Осенью 1946 года мое увольнение из армии состоялось. Но поехать в Новосибирск, в полюбившийся мне театр, я не решился – струсил. Может, это и не трусость, а нечто другое: скажем, отсутствие уверенности в том, что могу быть достойным членом такого прославленного коллектива. И я решил остаться в Тюмени, в местном драматическом театре, куда, как я уже упоминал, меня приглашали неоднократно.

Роли, роли (а что артисту надо, кроме ролей?), одна другой краше, сложнее и выигрышней… Успех! Успех! Но радости почему-то не было… Тюменская труппа в то время была довольно сильная, но… сборная – актеры разных школ, манер и направлений. Я всматривался в актера Н. Ф. Мирвольского, прислушивался к советам режиссера Д. С. Бархатова – они уделяли много внимания моему формированию. Учился всему…

Но Тюменский драматический театр переживал тогда не лучшие времена – публика перестала ходить на наши спектакли. Причины были разные. Чтобы привлечь зрителя, приходилось часто менять репертуар: срочно ставить беспроигрышные пьесы. Три-четыре недели на подготовку – и премьера! О подлинном творчестве, разумеется, говорить не приходилось – успеть бы выучить текст роли… Так было, например, с постановкой пьесы А. Островского «Без вины виноватые». Когда было решено делать этот спектакль, то при распределении ролей учитывали, какой артист или актриса уже играли их прежде, в других театрах. В труппе нашли исполнителей на все роли, кроме роли Незнамова. И решили – играть его будет Матвеев, он молодой, текст выучит быстро…

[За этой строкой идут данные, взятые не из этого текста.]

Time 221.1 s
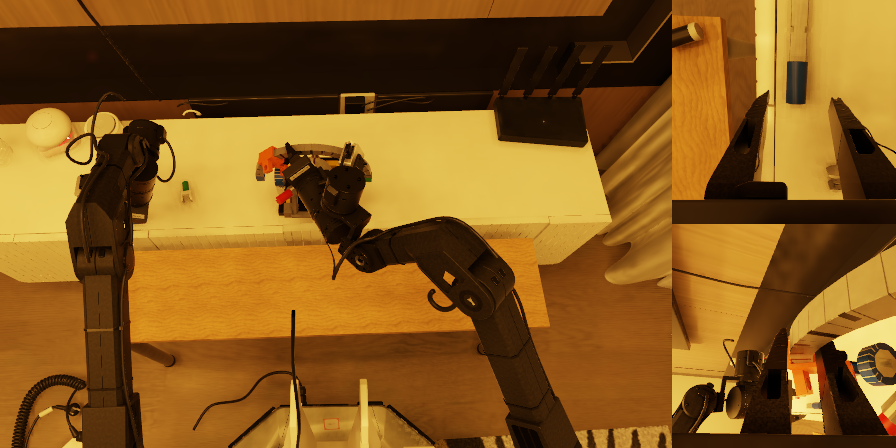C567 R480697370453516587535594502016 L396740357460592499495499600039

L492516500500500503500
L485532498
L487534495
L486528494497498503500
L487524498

Вспоминаю, как я тогда играл, и охватывает меня ужас – ведь я себя просто сжигал. Сжигал потому, что мастерства как такового у меня еще не было – я его просто не успел нажить. Да и возможностей для этого не было: выучил текст – и на сцену! А там уж иди за своим темпераментом. Чего-чего, а этого было у меня в избытке… Я старался учитывать авторские ремарки – но как! Написано у Островского, что Незнамов плачет, – и я обливался слезами, да такими, что публика вслед за моим героем начинала рыдать…

Долго работать на таком пределе физических и эмоциональных возможностей я бы не смог. Спасибо Вере Павловне Редлих – в 1948 году она повторила свое приглашение работать в их театре.

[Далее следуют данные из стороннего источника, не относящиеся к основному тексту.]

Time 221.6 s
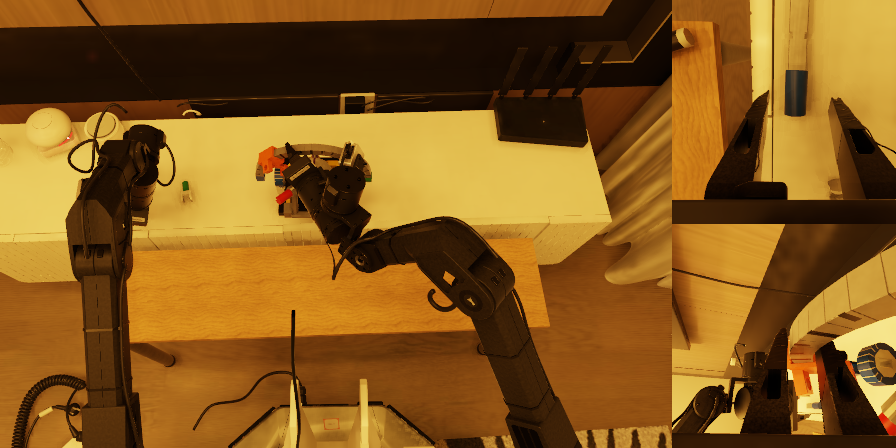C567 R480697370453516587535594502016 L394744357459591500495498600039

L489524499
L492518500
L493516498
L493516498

Страху я испытал, пожалуй, больше, чем два года назад, в 46-м: ведь своим неистовым исполнением ролей в Тюмени я не приблизил себя к уровню «Красного факела», а… отдалил.

И вот наша первая встреча. Вера Павловна, понимая мои чувства, сразу постаралась успокоить меня простотой общения, доверительным тоном. И я, покоренный ее чуткостью, обаянием, проникся к ней доверием.

– Как устроились? – осторожно, с какой-то грустинкой спросила она.

– Спасибо, хорошо…

– Электроплитку принесли, раскладушку поставили?

– Да, да! Все нормально, – старался я увести ее от этих бытовых хлопот. – Я солдат…

– Вы-то да… А мама, жена, восьмимесячная крошка?..

Дело в том, что мою семью (у нас с Лидой уже родилась Светлана, да и мою маму мы взяли к себе) поместили на временное проживание в театре, в рабочем кабинете Веры Павловны.

Позже я мог не раз видеть, каким человеческим теплом согревала она всех, кто работал в театре. Как больно на ее лице отражалось чье-то невнимание к кому-то: «Как же так?!», «Как же так можно?!» – вырывались тихие, почти со стоном фразы.

Самым страшным наказанием – и не только для меня, для всех – было читать в ее глазах, что ей стыдно за тебя… Совестливость была тогда главной силой, стержнем творческой и обычной жизни в театре. Удивительная доброжелательность, взаимоуважение и помощь друг другу были нормой отношений в коллективе.